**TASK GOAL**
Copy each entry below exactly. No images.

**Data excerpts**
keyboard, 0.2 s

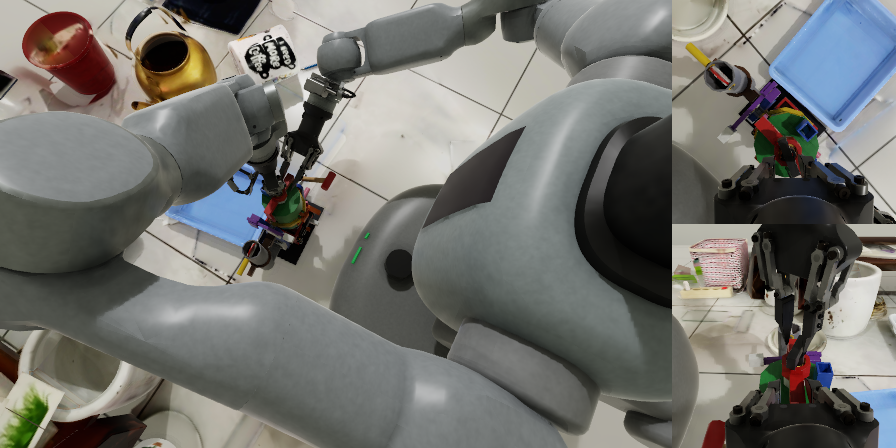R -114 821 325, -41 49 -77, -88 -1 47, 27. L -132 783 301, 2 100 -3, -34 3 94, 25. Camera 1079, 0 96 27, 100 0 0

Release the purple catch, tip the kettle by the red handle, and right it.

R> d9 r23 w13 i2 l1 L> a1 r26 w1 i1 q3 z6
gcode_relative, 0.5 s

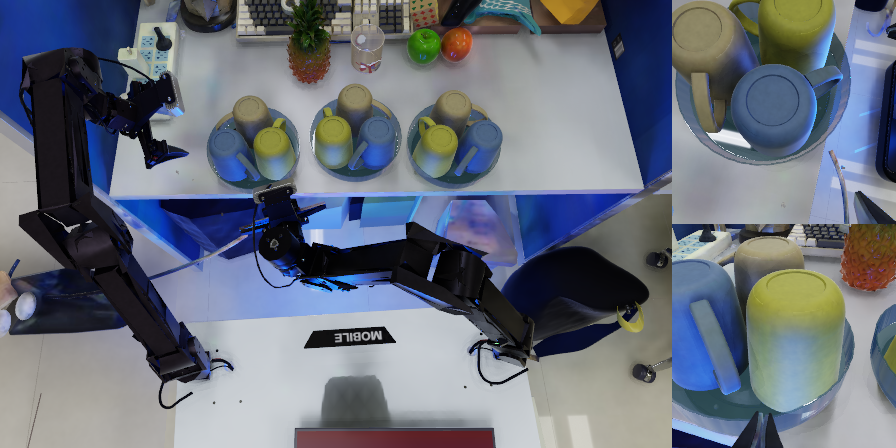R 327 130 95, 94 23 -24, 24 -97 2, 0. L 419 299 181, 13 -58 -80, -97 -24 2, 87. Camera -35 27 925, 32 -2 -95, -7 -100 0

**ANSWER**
keyboard, 0.2 s

R -114 821 325, -41 49 -77, -88 -1 47, 27. L -132 783 301, 2 100 -3, -34 3 94, 25. Camera 1079, 0 96 27, 100 0 0

Release the purple catch, tip the kettle by the red handle, and right it.

R> d9 r23 w13 i2 l1 L> a1 r26 w1 i1 q3 z6
gcode_relative, 0.5 s

R 327 130 95, 94 23 -24, 24 -97 2, 0. L 419 299 181, 13 -58 -80, -97 -24 2, 87. Camera -35 27 925, 32 -2 -95, -7 -100 0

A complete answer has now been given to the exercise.